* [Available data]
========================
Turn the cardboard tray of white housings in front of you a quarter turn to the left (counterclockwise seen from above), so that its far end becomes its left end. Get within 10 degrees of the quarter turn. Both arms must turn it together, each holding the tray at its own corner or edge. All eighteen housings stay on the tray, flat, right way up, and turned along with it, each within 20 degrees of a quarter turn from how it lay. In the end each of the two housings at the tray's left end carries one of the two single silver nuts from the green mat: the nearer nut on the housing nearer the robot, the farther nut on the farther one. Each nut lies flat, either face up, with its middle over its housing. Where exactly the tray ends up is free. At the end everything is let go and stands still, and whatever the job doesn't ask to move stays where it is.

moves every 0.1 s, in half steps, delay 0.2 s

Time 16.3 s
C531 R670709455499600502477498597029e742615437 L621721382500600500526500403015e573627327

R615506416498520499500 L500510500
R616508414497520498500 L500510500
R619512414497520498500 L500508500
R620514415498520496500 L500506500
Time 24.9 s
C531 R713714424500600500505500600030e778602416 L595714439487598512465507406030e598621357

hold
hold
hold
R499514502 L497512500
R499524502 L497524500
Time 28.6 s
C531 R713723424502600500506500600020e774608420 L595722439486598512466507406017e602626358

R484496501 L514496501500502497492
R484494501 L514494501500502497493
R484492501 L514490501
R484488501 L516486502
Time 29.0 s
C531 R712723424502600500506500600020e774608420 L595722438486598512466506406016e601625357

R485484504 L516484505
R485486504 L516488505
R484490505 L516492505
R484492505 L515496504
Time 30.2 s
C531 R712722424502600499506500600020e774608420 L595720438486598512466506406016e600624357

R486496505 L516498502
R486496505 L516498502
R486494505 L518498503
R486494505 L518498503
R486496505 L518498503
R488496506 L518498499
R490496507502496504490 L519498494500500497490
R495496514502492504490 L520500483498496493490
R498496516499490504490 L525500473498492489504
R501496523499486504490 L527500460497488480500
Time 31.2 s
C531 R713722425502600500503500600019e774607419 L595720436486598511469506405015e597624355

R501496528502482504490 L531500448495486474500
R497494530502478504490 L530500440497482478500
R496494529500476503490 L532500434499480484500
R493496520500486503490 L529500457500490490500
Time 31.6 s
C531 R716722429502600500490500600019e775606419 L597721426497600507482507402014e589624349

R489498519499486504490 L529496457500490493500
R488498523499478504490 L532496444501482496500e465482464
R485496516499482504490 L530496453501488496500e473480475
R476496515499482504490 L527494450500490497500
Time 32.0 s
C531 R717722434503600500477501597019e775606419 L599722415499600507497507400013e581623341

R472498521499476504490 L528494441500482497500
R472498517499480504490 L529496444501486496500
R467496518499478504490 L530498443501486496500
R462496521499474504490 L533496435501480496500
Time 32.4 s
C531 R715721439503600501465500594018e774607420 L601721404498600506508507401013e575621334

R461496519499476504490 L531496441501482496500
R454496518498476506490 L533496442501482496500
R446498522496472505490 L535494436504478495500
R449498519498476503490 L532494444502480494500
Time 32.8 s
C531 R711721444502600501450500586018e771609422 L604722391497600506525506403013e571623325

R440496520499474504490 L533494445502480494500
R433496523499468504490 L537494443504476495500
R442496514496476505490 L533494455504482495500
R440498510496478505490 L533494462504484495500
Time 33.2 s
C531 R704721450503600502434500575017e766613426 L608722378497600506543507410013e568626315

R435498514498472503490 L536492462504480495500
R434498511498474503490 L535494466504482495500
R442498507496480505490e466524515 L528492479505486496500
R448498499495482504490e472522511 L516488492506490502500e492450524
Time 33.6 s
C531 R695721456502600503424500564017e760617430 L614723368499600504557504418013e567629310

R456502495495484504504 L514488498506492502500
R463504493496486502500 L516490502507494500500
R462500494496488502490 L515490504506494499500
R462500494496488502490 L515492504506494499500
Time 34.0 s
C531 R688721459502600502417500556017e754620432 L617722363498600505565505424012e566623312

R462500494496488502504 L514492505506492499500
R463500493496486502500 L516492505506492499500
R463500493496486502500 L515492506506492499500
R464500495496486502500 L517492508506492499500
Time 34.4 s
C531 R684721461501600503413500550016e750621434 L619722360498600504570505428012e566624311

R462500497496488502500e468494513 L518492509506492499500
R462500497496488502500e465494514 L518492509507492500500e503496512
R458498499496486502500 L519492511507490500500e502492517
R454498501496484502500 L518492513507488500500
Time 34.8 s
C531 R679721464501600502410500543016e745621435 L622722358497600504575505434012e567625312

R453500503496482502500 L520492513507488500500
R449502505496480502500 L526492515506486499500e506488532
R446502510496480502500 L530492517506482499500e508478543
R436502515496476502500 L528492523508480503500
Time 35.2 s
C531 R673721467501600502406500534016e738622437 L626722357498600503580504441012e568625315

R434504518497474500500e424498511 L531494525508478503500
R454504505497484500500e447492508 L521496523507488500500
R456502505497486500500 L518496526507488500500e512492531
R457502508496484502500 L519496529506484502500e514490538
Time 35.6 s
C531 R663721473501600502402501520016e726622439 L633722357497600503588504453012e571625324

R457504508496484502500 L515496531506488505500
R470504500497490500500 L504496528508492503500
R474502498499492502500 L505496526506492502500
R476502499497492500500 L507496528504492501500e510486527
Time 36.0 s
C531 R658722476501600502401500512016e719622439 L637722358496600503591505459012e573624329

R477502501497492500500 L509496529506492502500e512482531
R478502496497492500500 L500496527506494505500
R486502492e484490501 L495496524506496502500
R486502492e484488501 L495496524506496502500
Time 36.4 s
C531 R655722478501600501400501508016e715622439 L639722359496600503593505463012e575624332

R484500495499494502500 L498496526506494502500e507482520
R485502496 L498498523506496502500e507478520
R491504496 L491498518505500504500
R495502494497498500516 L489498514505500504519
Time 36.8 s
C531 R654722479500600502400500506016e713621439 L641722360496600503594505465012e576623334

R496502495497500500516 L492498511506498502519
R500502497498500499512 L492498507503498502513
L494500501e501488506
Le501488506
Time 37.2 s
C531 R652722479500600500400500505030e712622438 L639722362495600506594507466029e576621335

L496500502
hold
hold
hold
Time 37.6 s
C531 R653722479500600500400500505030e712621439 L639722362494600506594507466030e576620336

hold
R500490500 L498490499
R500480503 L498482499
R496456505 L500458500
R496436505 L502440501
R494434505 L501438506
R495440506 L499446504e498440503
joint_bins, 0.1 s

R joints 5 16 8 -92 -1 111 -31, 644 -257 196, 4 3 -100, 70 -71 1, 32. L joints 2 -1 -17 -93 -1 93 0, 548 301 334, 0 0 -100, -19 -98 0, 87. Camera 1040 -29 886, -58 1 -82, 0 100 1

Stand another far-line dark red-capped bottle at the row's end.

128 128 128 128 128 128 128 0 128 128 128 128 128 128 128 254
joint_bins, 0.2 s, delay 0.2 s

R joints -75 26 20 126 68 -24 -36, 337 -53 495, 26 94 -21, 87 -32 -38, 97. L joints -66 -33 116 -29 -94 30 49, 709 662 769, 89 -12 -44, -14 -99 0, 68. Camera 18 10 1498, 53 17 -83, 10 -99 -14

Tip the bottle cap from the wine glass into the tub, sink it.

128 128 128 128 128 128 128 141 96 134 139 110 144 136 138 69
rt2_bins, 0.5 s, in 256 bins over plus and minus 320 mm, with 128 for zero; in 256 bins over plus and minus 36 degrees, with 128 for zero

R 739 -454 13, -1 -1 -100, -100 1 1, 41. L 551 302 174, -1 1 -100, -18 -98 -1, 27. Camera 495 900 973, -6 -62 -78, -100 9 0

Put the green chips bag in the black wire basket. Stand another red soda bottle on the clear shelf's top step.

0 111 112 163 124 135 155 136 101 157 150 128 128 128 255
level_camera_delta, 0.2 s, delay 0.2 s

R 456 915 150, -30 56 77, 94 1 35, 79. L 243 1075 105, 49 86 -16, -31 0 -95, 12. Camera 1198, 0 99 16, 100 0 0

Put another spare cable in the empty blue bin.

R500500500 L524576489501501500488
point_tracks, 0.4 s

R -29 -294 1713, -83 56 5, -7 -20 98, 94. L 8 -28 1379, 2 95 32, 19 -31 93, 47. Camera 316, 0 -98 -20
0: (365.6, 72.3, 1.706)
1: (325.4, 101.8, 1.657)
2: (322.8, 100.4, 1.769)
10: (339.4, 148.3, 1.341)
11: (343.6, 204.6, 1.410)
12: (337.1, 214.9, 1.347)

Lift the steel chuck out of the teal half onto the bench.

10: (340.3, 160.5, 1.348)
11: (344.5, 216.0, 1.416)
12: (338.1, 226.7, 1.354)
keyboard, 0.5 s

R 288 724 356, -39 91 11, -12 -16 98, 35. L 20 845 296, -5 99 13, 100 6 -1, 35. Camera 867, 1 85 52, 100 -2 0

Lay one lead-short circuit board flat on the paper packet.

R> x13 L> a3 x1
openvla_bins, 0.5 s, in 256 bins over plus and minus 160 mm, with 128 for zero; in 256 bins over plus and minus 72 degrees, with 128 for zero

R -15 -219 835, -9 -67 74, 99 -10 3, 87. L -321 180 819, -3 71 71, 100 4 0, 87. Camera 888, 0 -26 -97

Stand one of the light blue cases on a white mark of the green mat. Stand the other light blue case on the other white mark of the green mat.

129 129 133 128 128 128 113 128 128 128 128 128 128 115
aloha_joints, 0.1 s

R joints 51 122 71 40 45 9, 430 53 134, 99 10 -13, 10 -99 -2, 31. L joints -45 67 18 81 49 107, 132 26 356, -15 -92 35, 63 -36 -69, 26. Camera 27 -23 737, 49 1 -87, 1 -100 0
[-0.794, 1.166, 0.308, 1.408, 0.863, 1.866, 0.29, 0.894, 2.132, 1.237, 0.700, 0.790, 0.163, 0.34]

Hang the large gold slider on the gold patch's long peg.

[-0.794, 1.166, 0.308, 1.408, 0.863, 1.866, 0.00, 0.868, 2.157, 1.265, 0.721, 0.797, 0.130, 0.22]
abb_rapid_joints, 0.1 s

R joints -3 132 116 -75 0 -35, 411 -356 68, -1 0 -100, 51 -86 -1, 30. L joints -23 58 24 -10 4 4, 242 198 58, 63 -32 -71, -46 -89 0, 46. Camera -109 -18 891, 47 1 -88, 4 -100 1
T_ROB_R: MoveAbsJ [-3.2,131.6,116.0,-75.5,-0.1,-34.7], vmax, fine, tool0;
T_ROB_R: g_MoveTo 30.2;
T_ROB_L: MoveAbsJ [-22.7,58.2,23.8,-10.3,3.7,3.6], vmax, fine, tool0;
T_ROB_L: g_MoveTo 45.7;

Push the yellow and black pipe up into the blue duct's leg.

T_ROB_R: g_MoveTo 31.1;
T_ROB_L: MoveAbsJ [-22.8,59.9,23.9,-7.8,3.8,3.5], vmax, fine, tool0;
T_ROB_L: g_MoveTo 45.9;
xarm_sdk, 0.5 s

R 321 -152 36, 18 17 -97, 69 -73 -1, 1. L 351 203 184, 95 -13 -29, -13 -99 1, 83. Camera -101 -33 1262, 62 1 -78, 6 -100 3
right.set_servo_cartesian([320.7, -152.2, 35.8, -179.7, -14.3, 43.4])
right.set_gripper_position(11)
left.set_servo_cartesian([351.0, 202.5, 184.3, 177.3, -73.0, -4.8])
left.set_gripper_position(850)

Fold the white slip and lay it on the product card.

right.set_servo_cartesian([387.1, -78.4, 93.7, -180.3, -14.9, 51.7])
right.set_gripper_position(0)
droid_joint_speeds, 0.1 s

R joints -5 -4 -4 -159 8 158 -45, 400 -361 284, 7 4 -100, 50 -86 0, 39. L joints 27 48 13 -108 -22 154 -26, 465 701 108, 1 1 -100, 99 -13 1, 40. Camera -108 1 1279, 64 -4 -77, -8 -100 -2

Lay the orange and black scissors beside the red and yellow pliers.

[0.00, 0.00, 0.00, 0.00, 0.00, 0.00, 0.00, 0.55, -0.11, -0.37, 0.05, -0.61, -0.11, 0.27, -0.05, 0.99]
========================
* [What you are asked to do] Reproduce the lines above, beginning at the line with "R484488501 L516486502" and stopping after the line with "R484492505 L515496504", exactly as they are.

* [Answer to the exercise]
R484488501 L516486502
Time 29.0 s
C531 R712723424502600500506500600020e774608420 L595722438486598512466506406016e601625357

R485484504 L516484505
R485486504 L516488505
R484490505 L516492505
R484492505 L515496504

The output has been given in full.